"Oh, I'd just never speak to you again," said Lindsay, carelessly. "I wouldn't like to be fooled like that. Look, there are the others!" and off she flew at a canter.

It is easy to see that the Governor was not hurried headlong into confession by that speech. But the crash came. It was the night before Lindsay was to go back home to far-off Kentucky, and with infinite expenditure of highly trained intellect, for which the State was paying a generous salary, the Governor had managed to find himself floating on a moonlit flood through the Forest of Arden with the Blessed Damozel. That, at least, is the rendering of a walk in the McNaughtons' wood with Lindsay Lee as it appeared that night to the intellect mentioned. But the language of such thoughts is idiomatic and incapable of exact translation. A flame of eagerness to speak, quenched every moment by a shower-bath of fear, burned in his soul, when suddenly Lindsay tripped on a root and fell, with an exclamation. Then fear dried beneath the flames. It is unnecessary to tell what the Governor did, or what he said. The language, as language, was unoriginal and of striking monotony, and as to what happened, most people have had experience which will obviate the necessity of going into brutal facts. But when, trembling and shaken, he realized a material world again, Lindsay was fighting him, pushing him away, her eyes blazing fiercely.

"What do you mean? What do you mean?" she was saying.

"Mean—mean? That I love you—that I want you to love me, to be my wife!" She stood up like a white ghost in the silver light and shadow of the wood.

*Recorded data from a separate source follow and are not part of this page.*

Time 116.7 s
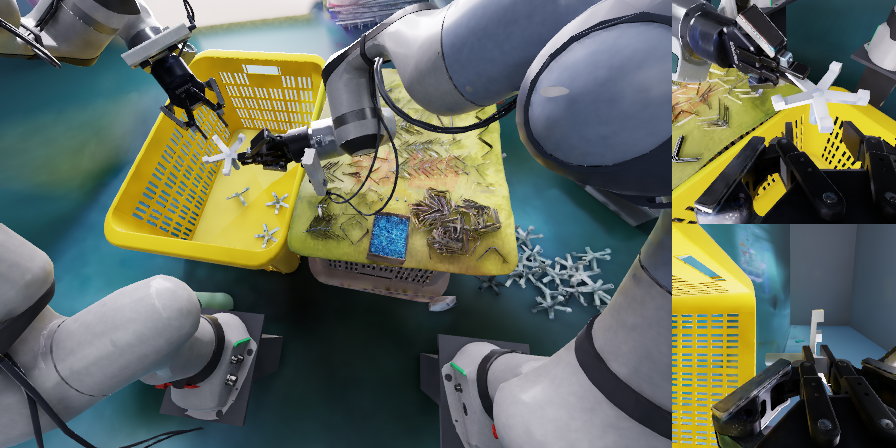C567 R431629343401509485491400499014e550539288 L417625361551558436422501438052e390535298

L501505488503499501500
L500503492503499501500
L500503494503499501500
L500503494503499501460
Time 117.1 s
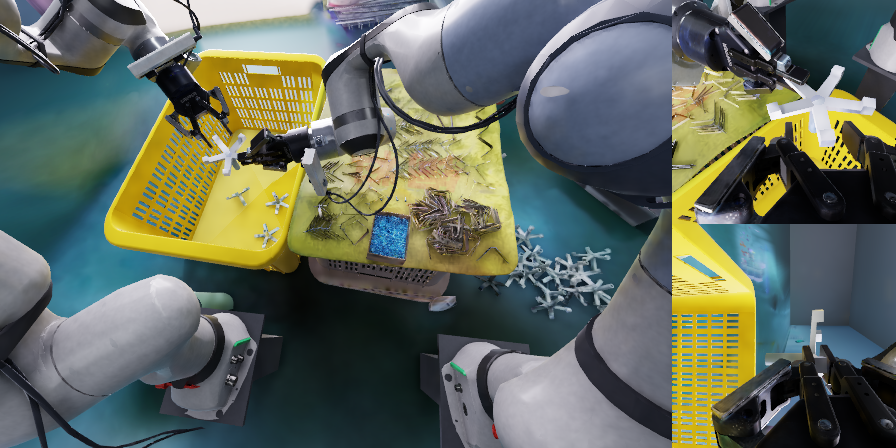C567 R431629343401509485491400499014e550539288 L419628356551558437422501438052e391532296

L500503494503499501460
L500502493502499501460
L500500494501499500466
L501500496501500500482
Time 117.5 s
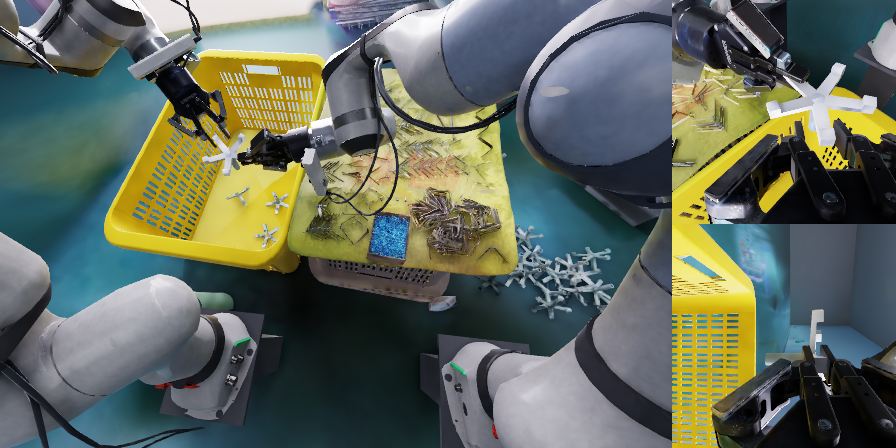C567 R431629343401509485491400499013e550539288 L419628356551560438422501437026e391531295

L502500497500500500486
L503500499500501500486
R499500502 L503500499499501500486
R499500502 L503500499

"Governor Rudd, are you crazy?" she cried. "You have a wife already."

The tall Governor threw back his head and laughed a laugh like a child. The people away off on the porch heard him and smiled. "They are having a good time, those two," Mrs. McNaughton said.

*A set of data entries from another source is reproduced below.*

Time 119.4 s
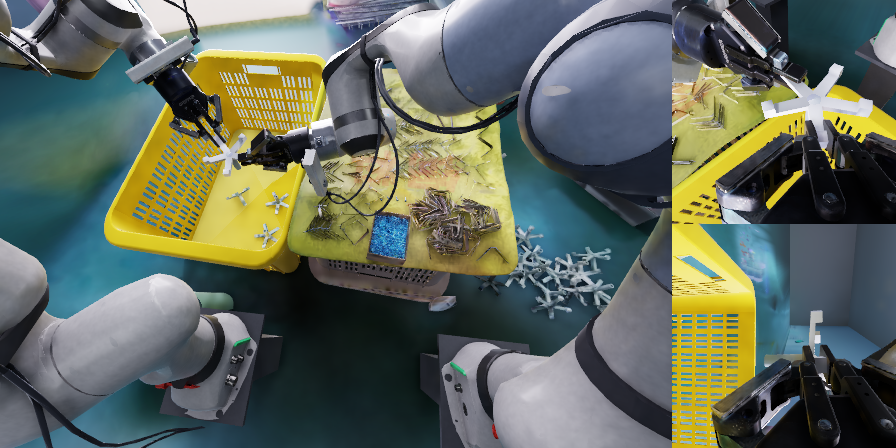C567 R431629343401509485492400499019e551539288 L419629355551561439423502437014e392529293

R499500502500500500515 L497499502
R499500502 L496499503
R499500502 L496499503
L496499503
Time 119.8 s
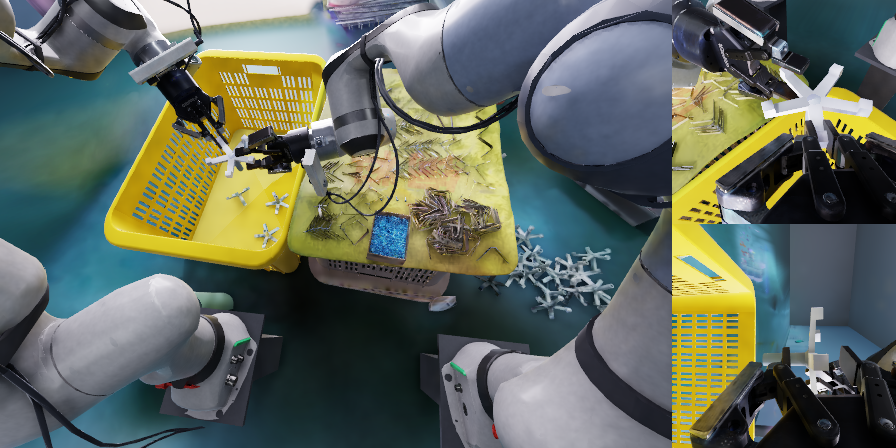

"Lindsay—Lindsay," and he bent over and caught her hands and kissed them. "There isn't any wife—there never will be any but you. It was all a joke. It happened because—Oh, never mind! I can't tell you now; it's a long story. But you must forgive that; that's all in the past now. The question is, will you love me—will you love me, Lindsay? Tell me, Lindsay!" He could not say her name often enough. But there came no answering light in Lindsay's face. She looked at him as if he were a striped convict.

"I'll never forgive you," she said, slowly. "You've treated me like a child; you've made a fool of me, all of you. It was insulting. All a joke, you call it? And I was the joke; you've been laughing at me all these weeks. Why was it funny, I'd like to know?"

"Great heavens, Lindsay—you're not going to take it that way? I insult you—laugh at you! I'd give my life; I'd shoot down any one—Lindsay!" he broke out appealingly, and made a step toward her.

"Don't touch me!" she cried. "Don't touch me! I hate you!" And as he still came closer she turned and ran up the path, into the moonlight of the driveway, and so, a dim white blotch on the fragrant night, disappeared.